Kinetics of KAT2 and SAG12 transcript accumulation in dark-induced senescing excised leaves from wild-type Col and KAT2as transgenic plants. (A) The KAT2 (filled squares) and SAG12 (filled circles) transcript levels were quantified, by qRT-PCR as described before, in leaf samples excised from wild-type Col plants exposed to darkness for the indicated times (days in darkness; d.i.d). (B) SAG12 and KAT2 transcripts were quantified at 0 d.i.d (grey bars) and 8 d.i.d (black bars) in excised darkened leaves from wild-type Col and the KAT2as transgenic lines 16C and 12G. All values for transcript levels were normalized by the endogenous content of ACT2/8 transcript and expressed relative to the levels quantified for Col plants at day 0. The experiment was repeated three times with similar results.

Fig. 6.

Natural leaf senescence in wild-type and KAT2as transgenic plants.
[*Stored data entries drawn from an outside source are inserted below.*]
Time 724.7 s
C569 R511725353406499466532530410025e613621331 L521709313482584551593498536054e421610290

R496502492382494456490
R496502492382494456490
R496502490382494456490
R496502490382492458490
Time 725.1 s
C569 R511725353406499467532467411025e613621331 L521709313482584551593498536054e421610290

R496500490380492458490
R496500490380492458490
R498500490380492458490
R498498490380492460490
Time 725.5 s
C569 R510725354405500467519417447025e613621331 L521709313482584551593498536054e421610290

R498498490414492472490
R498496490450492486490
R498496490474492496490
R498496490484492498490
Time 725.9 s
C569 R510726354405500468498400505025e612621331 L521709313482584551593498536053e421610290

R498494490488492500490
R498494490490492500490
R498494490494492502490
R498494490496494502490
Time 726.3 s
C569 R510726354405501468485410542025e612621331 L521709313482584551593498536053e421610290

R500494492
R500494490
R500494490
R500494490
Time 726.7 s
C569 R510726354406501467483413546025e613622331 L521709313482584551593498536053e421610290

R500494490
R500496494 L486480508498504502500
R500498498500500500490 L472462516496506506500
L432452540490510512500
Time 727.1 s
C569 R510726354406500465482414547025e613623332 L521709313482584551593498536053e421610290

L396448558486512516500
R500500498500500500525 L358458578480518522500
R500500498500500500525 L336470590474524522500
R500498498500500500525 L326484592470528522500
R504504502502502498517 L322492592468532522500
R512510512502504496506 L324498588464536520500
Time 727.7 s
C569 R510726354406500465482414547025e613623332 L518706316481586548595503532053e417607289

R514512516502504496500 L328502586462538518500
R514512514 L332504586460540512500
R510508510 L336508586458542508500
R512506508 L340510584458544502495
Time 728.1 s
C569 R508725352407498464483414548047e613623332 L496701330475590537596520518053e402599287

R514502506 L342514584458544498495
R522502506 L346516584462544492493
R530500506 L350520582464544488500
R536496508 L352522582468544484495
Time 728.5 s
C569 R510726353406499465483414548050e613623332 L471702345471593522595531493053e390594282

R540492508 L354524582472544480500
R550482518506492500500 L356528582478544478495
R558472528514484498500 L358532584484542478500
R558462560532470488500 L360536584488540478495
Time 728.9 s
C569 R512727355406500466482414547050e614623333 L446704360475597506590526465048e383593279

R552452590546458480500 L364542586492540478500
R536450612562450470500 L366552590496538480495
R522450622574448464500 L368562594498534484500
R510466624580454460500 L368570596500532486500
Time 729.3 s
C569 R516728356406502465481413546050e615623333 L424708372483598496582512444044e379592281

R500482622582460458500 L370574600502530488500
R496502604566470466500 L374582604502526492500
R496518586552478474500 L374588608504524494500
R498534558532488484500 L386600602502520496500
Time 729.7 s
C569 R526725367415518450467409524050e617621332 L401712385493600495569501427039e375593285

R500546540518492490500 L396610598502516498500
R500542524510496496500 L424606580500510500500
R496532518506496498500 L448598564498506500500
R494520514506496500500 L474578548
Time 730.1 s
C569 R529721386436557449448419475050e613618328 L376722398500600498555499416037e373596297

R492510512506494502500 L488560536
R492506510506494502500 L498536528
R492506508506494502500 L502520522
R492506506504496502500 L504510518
Every leaf from the rosette of wild-type Col and transgenic KAT2as lines 12G and 16C plants grown under long day photoperiodic conditions for 8 weeks were excised and the chlorophyll (a+b) contents quantified and plotted versus leaf position. Values are the mean of four independent replicate samples (three leaves per sample) and the error bars corresponded to the standard error. Values are expressed relative to the chlorophyll content of the youngest leaf in each genotype.